Perte des facultés cognitives, empoisonnement sévère, mort.

Chaque mot était glacial. Terrifiant.

« Si ça détruit un homme comme ça... le Rhodanum est-il vraiment un médicament ? »

C'était un médicament que tout le monde prenait couramment dans le monde, pourtant pour Ézéchiel, une issue fatale avait été décrétée. Quelque chose avait terriblement mal tourné. À ce stade, il aurait été étrange de ne pas remettre en question le médicament.

Cependant, le docteur Briman renvoya son doute par une question.

« Qu'est-ce que vous considérez comme un médicament, Mademoiselle ? »

« N'est-ce pas une substance qui guérit les gens ? »

Rose répondit avec la croyance commune. L'expression du docteur Briman devint ambiguë.

« Disons. Utilisés en petites quantités appropriées, le mercure guérit la syphilis et l'arsenic le charbon. Pourtant, à travers l'histoire, le mercure et l'arsenic ont été les poisons qui ont tué le plus de souverains. »

« ... »

« En d'autres termes, tout dépend de l'usage. Utilisé avec modération, c'est un médicament. Prescrit à l'excès, ce n'est pas différent d'un poison violent. Une dose augmentée signifie qu'une tolérance s'est développée, et avoir besoin d'en prendre tous les jours signifie une dépendance. Le Commandant a probablement une constitution qui réagit mal aux médicaments ou à l'alcool. Par conséquent, pour obtenir un effet, il a dû en prendre des quantités bien plus grandes que la normale, menant à la dépendance en peu de temps. »
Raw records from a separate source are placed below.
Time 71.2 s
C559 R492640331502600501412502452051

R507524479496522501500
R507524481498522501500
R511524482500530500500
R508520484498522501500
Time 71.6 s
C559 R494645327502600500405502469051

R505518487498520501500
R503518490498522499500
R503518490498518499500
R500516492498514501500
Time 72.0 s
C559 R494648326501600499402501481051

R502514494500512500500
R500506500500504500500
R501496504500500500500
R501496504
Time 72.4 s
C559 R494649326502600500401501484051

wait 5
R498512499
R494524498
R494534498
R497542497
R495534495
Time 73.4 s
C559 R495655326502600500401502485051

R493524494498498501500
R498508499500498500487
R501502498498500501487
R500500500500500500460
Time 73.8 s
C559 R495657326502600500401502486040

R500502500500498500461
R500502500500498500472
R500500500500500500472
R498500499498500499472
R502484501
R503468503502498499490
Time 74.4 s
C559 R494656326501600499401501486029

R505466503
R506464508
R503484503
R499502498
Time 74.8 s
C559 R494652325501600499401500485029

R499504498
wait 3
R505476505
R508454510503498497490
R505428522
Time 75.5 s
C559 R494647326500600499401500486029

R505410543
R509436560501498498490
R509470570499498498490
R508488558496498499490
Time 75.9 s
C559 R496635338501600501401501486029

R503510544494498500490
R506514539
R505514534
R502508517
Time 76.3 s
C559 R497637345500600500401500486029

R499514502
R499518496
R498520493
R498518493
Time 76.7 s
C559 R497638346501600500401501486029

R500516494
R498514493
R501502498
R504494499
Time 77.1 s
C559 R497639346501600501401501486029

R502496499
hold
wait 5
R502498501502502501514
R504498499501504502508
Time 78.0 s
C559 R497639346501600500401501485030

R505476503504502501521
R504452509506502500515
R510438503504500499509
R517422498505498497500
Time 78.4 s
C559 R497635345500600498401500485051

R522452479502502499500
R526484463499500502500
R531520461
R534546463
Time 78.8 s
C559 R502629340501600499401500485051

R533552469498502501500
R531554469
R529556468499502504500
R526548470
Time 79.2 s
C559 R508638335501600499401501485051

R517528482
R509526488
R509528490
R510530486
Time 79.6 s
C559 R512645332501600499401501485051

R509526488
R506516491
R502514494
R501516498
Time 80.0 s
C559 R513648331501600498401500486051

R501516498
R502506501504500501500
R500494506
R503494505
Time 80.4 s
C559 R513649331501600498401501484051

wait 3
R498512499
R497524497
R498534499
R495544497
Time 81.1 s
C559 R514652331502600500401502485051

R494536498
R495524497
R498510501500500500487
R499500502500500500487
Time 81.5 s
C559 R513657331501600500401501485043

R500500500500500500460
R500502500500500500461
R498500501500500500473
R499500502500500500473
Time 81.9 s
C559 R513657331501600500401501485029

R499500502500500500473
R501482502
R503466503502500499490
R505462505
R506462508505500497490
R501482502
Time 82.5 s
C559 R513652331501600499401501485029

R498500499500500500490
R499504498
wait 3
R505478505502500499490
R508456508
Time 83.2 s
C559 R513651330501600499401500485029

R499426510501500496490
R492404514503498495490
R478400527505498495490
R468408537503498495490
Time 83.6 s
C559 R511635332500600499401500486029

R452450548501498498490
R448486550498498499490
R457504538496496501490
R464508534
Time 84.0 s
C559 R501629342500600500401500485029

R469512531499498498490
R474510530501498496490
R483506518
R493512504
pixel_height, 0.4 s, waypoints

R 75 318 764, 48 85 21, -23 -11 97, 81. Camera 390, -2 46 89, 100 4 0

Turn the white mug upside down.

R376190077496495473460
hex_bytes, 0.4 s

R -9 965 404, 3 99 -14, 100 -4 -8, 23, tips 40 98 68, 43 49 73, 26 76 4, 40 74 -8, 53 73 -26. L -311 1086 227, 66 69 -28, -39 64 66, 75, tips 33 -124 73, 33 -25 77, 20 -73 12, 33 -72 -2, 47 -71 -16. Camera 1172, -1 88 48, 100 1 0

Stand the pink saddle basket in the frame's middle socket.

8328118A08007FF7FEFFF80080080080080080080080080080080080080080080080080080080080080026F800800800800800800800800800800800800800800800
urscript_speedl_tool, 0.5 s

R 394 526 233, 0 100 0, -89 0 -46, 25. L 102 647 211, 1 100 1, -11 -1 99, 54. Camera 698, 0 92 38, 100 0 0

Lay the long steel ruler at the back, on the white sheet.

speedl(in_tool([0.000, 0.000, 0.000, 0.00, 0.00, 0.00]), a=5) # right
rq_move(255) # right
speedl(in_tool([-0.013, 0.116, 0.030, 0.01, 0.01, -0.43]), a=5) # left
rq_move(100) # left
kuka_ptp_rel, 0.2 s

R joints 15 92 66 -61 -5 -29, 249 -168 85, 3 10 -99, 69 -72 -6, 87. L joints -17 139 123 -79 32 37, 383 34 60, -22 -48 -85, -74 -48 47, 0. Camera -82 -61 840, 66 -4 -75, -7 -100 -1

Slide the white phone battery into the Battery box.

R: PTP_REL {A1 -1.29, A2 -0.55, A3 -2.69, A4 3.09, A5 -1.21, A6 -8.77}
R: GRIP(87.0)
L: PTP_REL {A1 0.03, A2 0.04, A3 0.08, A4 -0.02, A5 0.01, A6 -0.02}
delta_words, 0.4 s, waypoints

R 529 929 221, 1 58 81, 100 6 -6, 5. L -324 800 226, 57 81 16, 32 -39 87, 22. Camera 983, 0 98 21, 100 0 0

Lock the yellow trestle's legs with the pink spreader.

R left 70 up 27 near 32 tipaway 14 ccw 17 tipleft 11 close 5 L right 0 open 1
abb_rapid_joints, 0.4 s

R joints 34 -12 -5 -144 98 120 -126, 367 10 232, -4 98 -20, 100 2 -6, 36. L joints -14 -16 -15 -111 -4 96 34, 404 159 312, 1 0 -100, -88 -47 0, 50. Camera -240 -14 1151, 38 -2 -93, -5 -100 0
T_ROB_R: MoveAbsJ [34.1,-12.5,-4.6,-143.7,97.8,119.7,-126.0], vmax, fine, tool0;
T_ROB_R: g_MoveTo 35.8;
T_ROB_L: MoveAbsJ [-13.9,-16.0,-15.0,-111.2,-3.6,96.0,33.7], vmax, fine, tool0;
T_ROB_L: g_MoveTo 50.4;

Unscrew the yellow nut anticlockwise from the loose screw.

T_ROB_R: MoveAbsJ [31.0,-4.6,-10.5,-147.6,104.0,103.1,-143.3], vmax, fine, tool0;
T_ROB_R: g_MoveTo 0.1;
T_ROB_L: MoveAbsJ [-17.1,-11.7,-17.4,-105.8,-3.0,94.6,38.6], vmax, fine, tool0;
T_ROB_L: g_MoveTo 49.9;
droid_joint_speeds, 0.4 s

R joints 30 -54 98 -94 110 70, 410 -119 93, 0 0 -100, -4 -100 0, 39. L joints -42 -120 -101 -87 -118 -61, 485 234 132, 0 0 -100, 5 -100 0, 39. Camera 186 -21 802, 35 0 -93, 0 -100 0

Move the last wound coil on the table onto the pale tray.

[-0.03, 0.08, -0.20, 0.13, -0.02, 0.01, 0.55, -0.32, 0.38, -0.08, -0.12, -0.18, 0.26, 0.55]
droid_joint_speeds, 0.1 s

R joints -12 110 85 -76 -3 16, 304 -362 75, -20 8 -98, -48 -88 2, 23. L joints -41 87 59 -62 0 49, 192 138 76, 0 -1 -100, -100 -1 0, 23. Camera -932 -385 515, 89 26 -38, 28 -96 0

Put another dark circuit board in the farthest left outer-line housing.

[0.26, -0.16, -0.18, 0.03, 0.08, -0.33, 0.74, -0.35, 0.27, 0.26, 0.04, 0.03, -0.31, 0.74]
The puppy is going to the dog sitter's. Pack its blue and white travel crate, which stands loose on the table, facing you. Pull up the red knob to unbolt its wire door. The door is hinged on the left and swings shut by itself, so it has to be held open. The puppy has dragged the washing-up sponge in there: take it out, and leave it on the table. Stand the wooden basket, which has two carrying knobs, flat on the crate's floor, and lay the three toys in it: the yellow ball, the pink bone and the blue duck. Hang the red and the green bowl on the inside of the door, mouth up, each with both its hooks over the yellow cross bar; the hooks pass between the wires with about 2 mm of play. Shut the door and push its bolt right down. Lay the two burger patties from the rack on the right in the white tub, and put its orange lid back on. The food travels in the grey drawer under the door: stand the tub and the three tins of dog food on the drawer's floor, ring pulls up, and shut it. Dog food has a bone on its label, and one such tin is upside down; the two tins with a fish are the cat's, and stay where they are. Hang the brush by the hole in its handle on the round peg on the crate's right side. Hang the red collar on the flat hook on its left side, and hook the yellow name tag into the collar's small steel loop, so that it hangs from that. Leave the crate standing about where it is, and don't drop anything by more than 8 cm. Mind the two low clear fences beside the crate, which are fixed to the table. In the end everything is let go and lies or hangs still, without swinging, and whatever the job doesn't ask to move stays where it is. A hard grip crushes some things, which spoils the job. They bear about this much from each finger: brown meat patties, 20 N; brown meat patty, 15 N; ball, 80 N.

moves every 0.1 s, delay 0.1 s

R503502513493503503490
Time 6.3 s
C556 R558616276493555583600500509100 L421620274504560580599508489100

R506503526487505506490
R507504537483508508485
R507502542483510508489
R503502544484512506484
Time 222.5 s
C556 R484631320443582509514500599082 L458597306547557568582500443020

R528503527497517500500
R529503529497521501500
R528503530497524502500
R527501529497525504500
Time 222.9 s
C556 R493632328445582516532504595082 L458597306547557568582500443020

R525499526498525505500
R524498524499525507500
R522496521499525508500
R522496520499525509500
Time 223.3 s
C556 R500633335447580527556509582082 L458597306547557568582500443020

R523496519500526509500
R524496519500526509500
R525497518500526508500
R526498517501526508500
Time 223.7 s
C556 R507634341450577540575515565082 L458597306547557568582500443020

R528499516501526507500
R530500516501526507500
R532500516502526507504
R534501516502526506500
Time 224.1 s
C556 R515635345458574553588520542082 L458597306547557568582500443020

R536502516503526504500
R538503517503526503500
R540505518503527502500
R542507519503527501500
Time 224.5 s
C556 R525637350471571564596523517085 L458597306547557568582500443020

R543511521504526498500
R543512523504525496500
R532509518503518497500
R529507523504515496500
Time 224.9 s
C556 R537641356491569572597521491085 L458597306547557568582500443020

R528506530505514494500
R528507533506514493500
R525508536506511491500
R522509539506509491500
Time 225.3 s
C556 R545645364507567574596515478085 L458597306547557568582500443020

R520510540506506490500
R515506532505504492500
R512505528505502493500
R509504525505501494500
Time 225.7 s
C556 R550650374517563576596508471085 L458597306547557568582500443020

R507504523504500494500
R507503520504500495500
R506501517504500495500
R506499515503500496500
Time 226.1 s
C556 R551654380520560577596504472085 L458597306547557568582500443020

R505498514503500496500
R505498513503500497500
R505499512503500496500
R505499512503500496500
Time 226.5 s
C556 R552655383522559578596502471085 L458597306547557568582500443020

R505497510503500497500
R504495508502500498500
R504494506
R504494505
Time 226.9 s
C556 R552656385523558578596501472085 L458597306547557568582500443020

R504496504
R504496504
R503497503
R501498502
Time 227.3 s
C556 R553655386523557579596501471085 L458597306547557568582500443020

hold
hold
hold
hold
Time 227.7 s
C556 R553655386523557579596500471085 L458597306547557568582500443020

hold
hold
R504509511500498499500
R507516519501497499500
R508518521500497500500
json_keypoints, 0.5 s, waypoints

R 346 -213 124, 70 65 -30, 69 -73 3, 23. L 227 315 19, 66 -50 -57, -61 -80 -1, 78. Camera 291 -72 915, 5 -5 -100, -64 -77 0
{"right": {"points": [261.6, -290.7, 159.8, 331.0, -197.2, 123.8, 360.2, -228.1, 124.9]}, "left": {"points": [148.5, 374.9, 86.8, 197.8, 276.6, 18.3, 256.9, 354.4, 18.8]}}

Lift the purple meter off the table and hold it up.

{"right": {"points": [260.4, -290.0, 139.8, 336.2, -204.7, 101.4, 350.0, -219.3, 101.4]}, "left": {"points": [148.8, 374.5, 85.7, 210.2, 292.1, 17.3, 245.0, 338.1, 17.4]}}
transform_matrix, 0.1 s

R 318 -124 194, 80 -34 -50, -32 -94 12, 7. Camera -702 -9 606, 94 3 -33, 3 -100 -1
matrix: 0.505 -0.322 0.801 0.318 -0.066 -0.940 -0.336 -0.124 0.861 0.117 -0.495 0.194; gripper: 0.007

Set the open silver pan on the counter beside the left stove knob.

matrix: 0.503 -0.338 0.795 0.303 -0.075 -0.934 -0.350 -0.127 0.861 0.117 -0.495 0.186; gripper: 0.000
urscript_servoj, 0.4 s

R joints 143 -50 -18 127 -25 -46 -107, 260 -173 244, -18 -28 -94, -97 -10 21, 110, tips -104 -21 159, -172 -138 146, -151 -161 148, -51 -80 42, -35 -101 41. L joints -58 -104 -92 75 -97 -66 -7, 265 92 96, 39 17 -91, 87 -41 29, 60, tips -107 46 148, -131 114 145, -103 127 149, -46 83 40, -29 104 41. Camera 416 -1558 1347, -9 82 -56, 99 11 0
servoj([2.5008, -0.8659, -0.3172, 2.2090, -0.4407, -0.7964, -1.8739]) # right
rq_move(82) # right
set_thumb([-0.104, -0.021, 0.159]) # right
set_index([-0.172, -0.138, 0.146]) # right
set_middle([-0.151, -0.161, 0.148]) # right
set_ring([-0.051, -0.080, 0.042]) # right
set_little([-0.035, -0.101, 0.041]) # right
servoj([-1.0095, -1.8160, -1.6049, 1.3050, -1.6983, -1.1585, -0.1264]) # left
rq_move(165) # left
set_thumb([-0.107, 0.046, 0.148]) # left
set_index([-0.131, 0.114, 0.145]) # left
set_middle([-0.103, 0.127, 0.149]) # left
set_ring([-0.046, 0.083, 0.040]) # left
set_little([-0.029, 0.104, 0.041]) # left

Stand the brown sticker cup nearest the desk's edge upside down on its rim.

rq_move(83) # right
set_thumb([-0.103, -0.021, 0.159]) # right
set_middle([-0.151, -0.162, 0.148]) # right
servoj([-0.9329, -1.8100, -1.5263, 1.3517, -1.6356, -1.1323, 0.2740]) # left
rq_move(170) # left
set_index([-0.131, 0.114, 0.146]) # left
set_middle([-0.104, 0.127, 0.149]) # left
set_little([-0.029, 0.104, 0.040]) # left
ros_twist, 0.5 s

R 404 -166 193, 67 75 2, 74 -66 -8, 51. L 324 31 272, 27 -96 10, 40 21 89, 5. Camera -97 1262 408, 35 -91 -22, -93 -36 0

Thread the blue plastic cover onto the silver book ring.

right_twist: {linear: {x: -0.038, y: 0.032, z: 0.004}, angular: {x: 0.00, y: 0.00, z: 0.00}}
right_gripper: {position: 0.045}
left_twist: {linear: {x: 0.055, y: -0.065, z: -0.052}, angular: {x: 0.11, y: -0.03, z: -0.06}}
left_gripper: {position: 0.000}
Le docteur Brima regarda Rose et ajouta une chose.

« Tout est comme ça. Du point de vue d'un médecin qui prescrit... Je crois que le médicament et le poison sont finalement séparés par une ligne très fine. »

Au final, il ingérait un autre poison pour échapper au poison.

Son esprit devint agité. Se rappelant les conseils du docteur Brima, Rose se prépara méthodiquement et se disposa pour la nuit. Elle n'oublia pas de verrouiller la porte de la chambre pour empêcher les allées et venues. La pièce attenante qu'elle utilisait était une chambre close sans sortie extérieure autre que par la chambre d'Ézéchiel.

Rose avait l'intention de se retrouver enfermée dans la même pièce que l'homme.

« Imaginez si Monsieur Ézéchiel, incapable de supporter la douleur, tente de se faire du mal à nouveau ou devient violent envers les autres. Il n'y a personne ici pour gérer ça. »

Madame Serva s'était auparavant inquiétée des lendemains de la confrontation avec Ézéchiel sans Rhodanum.

Personne pour gérer ça... songea-t-elle.

Fermant hermétiquement les brèches de son cœur où rampaient les ombres de l'anxiété, Rose serra résolument les lèvres.

Je peux le faire. Je peux le faire. N'est-ce pas pour ça que je suis venue ici ?

Moins de deux ou trois heures plus tard, le vacarme d'Ézéchiel jetant les bouteilles en verre et la tasse remplie de thé du sommeil annonça une longue aube.

« Putain... »

Même dans cette courte malédiction, elle sentit sa respiration faiblir. La preuve que son état physique empirait minute par minute.

Rose toucha rapidement le front d'Ézéchiel. Elle recula simultanément.

C'était un homme qui n'avait jamais été frileux. Sa température corporelle était élevée, et ses mains lui semblaient souvent chaudes quand elle s'occupait de lui, mais maintenant il était complètement froid comme de la glace. La sueur qui avait trempé ses vêtements drainait davantage sa chaleur corporelle. Bien qu'elle ne puisse pas distinguer les couleurs dans l'obscurité, ses lèvres étaient indubitablement d'un bleu pâle. Des tremblements continus suivirent.

C'étaient les symptômes typiques de l'hypothermie.